Robert Schneider (25 February 1809, Dresden - 21 October 1885, Hamburg) was a German portrait painter who worked in Hamburg and Lübeck. He was one of the first portraitists in that area to move from the earlier Romanticised style to more nearly pictorial representations.

== Life and work ==
He was the son of a Court Counselor and studied at the Dresden Academy of Fine Arts with Heinrich Gotthold Arnold. In 1832, he made the acquaintance of the art historian, Carl Friedrich von Rumohr, who became his patron and convinced him to relocate to Northern Germany. Over the next decade, he visited Schleswig (1834), Plön (1835, 1837, 1841) and Kiel (1836, 1840). An extended study trip in 1842 took him to Italy, via Paris.

Most of his subjects were notable members of the Hanseatic bourgeoisie and merchant classes. Among his most familiar portraits is one of Helene Franziska Binder, daughter of the actor and director, Friedrich Ludwig Schmidt and wife of Nicolaus Binder, the Mayor of Hamburg. He was also a member of the Hamburger Künstlerverein.

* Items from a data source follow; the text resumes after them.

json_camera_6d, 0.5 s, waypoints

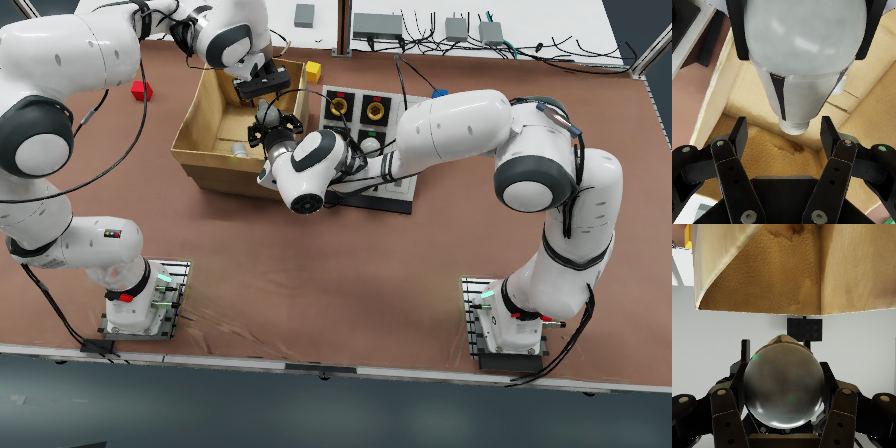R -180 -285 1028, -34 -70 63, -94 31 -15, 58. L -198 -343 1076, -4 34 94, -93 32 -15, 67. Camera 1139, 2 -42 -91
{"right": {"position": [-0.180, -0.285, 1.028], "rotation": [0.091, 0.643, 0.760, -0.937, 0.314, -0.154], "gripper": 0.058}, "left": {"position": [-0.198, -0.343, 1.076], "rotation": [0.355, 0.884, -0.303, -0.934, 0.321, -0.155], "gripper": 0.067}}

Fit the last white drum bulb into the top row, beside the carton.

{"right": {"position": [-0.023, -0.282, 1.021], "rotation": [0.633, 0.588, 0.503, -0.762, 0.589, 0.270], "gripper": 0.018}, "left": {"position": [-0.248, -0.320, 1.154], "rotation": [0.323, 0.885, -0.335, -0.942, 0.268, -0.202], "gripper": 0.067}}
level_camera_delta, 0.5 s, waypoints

In 1928, a large number of his paintings were part of the exhibition "Hamburger Bildnisse" at the Staatliche Kunstsammlungen Dresden. A major retrospective of his work was included in "Hamburger Schule – Das 19. Jahrhundert neu entdeckt", in 2019 at the Hamburger Kunsthalle. His works may be seen at the Behnhaus in Lübeck and the Hamburger Kunsthalle.